The grain resistance and the grain boundary resistance were obtained by fitting the proposed circle with the help of Z-view software, activation energies are calculated from the temperature dependence resistance of the composites as shown in the Fig. 12. It obeys the Arrhenius law as follows;

$$R = R_{0} \exp \left( {\frac{{ - E_{a} }}{{K_{B} T}}} \right)$$

(3)

where R ₀ is the pre-exponential factor. E _a is the activation energy of the conduction.

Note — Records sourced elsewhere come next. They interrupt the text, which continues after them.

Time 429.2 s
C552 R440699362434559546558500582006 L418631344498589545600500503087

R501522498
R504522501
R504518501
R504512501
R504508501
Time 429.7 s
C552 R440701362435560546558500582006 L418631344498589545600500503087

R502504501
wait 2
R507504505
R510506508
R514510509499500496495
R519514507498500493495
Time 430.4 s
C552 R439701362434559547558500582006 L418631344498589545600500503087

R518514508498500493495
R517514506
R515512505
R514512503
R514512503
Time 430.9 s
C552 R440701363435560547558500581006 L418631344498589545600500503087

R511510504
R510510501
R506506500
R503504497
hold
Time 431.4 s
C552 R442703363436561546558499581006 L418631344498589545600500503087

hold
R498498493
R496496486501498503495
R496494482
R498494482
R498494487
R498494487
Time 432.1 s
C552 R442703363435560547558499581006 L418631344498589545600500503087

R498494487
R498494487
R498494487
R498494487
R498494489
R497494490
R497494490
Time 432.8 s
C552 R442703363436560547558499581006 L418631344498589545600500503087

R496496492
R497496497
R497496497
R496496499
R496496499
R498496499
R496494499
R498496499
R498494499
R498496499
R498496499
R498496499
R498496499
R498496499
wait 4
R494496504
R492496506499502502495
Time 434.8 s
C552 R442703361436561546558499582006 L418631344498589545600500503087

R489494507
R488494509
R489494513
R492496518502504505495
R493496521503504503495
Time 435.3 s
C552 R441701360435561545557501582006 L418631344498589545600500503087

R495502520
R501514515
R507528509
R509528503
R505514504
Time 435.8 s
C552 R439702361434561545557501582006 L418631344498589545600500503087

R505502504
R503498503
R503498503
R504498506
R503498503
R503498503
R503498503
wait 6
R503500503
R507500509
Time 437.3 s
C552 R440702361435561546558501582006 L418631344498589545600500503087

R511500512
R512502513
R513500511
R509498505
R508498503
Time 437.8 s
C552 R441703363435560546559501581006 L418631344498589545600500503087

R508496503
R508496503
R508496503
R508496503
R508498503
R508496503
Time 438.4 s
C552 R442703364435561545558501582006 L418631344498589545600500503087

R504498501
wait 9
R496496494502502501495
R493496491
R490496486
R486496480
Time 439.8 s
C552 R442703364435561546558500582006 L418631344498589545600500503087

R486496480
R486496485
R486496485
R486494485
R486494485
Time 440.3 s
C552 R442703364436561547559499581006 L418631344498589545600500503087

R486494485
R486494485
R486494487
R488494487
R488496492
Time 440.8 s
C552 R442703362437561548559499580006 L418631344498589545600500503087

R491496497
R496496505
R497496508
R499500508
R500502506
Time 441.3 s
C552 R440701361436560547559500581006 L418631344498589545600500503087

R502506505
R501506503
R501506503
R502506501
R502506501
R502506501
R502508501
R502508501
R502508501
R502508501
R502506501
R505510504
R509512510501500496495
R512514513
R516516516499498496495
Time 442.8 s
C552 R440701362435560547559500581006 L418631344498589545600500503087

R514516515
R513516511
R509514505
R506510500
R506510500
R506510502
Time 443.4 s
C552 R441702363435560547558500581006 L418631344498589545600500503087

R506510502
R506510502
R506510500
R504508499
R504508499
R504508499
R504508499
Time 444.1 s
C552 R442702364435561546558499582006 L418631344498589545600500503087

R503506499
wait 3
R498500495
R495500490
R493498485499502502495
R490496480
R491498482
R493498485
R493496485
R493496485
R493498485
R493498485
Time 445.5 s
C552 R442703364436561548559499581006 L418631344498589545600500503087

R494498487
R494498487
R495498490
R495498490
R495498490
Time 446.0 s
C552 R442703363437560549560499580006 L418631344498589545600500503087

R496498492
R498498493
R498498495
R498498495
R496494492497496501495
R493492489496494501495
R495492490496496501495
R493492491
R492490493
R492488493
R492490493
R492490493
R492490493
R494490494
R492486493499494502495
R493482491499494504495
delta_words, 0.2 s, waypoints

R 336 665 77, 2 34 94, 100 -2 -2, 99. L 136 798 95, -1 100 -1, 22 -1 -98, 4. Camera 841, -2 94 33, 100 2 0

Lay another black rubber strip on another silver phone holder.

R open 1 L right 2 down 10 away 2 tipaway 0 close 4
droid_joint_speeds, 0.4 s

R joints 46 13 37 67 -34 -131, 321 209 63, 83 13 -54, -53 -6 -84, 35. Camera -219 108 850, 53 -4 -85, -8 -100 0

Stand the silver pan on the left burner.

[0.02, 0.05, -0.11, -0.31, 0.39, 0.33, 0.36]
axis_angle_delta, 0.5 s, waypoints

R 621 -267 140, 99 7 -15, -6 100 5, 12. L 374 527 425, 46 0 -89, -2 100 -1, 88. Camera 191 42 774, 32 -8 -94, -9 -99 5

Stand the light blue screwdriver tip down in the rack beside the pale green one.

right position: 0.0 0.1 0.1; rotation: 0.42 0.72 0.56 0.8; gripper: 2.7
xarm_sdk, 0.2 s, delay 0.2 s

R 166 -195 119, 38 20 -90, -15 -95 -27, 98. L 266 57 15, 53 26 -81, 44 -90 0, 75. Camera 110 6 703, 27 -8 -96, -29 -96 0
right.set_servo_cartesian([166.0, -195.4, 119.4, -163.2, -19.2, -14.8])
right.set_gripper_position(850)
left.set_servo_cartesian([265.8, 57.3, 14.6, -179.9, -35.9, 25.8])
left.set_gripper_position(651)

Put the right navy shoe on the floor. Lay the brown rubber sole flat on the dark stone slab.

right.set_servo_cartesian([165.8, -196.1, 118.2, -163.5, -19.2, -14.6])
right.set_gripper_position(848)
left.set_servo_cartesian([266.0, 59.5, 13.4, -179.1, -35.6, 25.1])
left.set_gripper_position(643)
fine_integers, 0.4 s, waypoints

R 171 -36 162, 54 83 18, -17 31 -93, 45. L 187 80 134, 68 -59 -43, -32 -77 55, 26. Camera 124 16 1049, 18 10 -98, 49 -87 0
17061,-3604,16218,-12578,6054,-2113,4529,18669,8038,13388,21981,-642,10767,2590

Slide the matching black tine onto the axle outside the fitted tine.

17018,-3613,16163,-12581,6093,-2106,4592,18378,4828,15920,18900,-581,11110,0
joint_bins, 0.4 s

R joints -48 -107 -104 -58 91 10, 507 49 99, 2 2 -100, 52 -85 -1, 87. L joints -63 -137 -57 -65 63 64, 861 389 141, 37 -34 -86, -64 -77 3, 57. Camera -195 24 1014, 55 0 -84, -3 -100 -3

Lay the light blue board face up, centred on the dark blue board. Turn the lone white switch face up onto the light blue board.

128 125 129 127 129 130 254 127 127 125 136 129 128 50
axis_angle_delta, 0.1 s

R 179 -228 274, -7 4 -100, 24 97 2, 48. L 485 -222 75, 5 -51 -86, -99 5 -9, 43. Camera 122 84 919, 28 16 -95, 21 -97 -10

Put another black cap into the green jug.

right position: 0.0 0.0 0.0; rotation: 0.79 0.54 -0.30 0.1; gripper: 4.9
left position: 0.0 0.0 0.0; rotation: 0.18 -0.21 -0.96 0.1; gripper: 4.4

Values in the ranges 0.3–0.4 and 0.6–1.3 eV in the low temperature region 200–400 °C have been associated with singly and doubly ionized oxygen vacancies, respectively [33]. In the high temperature region, mixed conduction governed by both doubly ionized oxygen and lead vacancies for F and Mn co-doped PZT [35] is responsible for the high activation energy of 1.47–2.02 eV. It is reported [33] that the activation energy in the ABO₃ perovskite structure decreases with increasing oxygen vacancy content. For the studied samples, The bulk activation energy decreases with the BYYb content for x > 0.02, which suggests an increase of oxygen vacancy concentration. Moreover, the value of the relaxation activation energy at 0.98BT–0.02BYYb is a little higher than that of bulk resistance, which is consistent with (Pb_0.88Sm_0.08) (Ti_1−xMn_x)O₃ ceramics above T_m [32] and indicates the different mechanism in the both process.

Fig. 12

Arrhenus plot of grain and grain boundary with equivalent circuit at high temperatures ranges from 400 to 480 °C

4 Conclusions

(1 − x)BT–xBYYb (x = 0.01–0.12) ceramics were prepared by solid-state method. The crystal phase changes gradually from the tetragonal phase to the pseudocubic phase in the samples when 0.07 < x < 0.08. The average grain size decreases with x value. Dielectric properties are depressed and dielectric peaks are broadened with x. T_m first increased and then decreased. BT–BYYb system exhibited diffused phase transition and good temperature stability. It can follow the modified the Curie–Weiss law and the transition diffuse γ is 1 and 2, the different mechanism is responsible for in conduction and relaxation process.